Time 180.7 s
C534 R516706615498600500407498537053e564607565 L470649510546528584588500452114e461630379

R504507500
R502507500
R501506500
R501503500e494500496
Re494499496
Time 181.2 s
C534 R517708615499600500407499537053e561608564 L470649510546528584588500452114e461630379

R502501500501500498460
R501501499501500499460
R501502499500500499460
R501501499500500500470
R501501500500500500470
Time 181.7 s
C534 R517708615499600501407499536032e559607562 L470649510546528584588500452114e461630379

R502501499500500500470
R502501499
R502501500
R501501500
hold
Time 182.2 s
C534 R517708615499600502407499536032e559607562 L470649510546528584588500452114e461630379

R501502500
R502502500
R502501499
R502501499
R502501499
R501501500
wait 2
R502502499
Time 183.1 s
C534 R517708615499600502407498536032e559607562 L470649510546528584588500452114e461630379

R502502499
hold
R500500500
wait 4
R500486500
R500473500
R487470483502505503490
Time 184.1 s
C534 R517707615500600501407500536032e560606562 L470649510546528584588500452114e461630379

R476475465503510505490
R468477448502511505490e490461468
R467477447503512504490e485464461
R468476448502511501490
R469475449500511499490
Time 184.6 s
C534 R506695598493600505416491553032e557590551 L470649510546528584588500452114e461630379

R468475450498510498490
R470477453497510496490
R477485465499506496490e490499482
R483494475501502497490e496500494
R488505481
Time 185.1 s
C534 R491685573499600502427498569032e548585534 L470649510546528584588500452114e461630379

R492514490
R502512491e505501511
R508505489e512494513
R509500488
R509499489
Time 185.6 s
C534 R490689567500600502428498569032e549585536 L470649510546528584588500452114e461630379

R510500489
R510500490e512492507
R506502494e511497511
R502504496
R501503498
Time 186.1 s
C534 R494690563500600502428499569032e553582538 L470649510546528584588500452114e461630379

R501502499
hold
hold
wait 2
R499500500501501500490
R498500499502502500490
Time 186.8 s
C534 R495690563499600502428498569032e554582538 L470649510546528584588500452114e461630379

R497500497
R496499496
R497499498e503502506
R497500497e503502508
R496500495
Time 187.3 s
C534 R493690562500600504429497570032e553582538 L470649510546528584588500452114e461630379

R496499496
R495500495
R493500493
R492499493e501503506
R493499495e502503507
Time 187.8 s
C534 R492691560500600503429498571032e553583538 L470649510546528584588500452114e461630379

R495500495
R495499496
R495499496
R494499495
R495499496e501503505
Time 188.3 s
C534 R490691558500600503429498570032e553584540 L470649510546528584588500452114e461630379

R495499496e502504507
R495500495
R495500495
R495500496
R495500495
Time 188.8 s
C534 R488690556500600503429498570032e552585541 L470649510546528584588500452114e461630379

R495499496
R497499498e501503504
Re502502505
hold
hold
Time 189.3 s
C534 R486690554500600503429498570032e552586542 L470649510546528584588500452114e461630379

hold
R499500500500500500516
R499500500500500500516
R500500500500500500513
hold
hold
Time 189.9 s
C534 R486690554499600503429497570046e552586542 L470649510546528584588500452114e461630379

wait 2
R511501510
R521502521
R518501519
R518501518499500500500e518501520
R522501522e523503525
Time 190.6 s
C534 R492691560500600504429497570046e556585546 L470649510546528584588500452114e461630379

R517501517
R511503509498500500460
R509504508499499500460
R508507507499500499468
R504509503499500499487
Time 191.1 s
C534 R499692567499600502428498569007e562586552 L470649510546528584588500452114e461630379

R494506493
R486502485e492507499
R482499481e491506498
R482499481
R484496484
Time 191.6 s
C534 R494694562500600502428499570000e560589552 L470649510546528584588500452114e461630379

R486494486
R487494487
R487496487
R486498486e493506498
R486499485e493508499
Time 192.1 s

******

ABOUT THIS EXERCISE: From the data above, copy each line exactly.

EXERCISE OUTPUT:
Time 180.7 s
C534 R516706615498600500407498537053e564607565 L470649510546528584588500452114e461630379

R504507500
R502507500
R501506500
R501503500e494500496
Re494499496
Time 181.2 s
C534 R517708615499600500407499537053e561608564 L470649510546528584588500452114e461630379

R502501500501500498460
R501501499501500499460
R501502499500500499460
R501501499500500500470
R501501500500500500470
Time 181.7 s
C534 R517708615499600501407499536032e559607562 L470649510546528584588500452114e461630379

R502501499500500500470
R502501499
R502501500
R501501500
hold
Time 182.2 s
C534 R517708615499600502407499536032e559607562 L470649510546528584588500452114e461630379

R501502500
R502502500
R502501499
R502501499
R502501499
R501501500
wait 2
R502502499
Time 183.1 s
C534 R517708615499600502407498536032e559607562 L470649510546528584588500452114e461630379

R502502499
hold
R500500500
wait 4
R500486500
R500473500
R487470483502505503490
Time 184.1 s
C534 R517707615500600501407500536032e560606562 L470649510546528584588500452114e461630379

R476475465503510505490
R468477448502511505490e490461468
R467477447503512504490e485464461
R468476448502511501490
R469475449500511499490
Time 184.6 s
C534 R506695598493600505416491553032e557590551 L470649510546528584588500452114e461630379

R468475450498510498490
R470477453497510496490
R477485465499506496490e490499482
R483494475501502497490e496500494
R488505481
Time 185.1 s
C534 R491685573499600502427498569032e548585534 L470649510546528584588500452114e461630379

R492514490
R502512491e505501511
R508505489e512494513
R509500488
R509499489
Time 185.6 s
C534 R490689567500600502428498569032e549585536 L470649510546528584588500452114e461630379

R510500489
R510500490e512492507
R506502494e511497511
R502504496
R501503498
Time 186.1 s
C534 R494690563500600502428499569032e553582538 L470649510546528584588500452114e461630379

R501502499
hold
hold
wait 2
R499500500501501500490
R498500499502502500490
Time 186.8 s
C534 R495690563499600502428498569032e554582538 L470649510546528584588500452114e461630379

R497500497
R496499496
R497499498e503502506
R497500497e503502508
R496500495
Time 187.3 s
C534 R493690562500600504429497570032e553582538 L470649510546528584588500452114e461630379

R496499496
R495500495
R493500493
R492499493e501503506
R493499495e502503507
Time 187.8 s
C534 R492691560500600503429498571032e553583538 L470649510546528584588500452114e461630379

R495500495
R495499496
R495499496
R494499495
R495499496e501503505
Time 188.3 s
C534 R490691558500600503429498570032e553584540 L470649510546528584588500452114e461630379

R495499496e502504507
R495500495
R495500495
R495500496
R495500495
Time 188.8 s
C534 R488690556500600503429498570032e552585541 L470649510546528584588500452114e461630379

R495499496
R497499498e501503504
Re502502505
hold
hold
Time 189.3 s
C534 R486690554500600503429498570032e552586542 L470649510546528584588500452114e461630379

hold
R499500500500500500516
R499500500500500500516
R500500500500500500513
hold
hold
Time 189.9 s
C534 R486690554499600503429497570046e552586542 L470649510546528584588500452114e461630379

wait 2
R511501510
R521502521
R518501519
R518501518499500500500e518501520
R522501522e523503525
Time 190.6 s
C534 R492691560500600504429497570046e556585546 L470649510546528584588500452114e461630379

R517501517
R511503509498500500460
R509504508499499500460
R508507507499500499468
R504509503499500499487
Time 191.1 s
C534 R499692567499600502428498569007e562586552 L470649510546528584588500452114e461630379

R494506493
R486502485e492507499
R482499481e491506498
R482499481
R484496484
Time 191.6 s
C534 R494694562500600502428499570000e560589552 L470649510546528584588500452114e461630379

R486494486
R487494487
R487496487
R486498486e493506498
R486499485e493508499
Time 192.1 s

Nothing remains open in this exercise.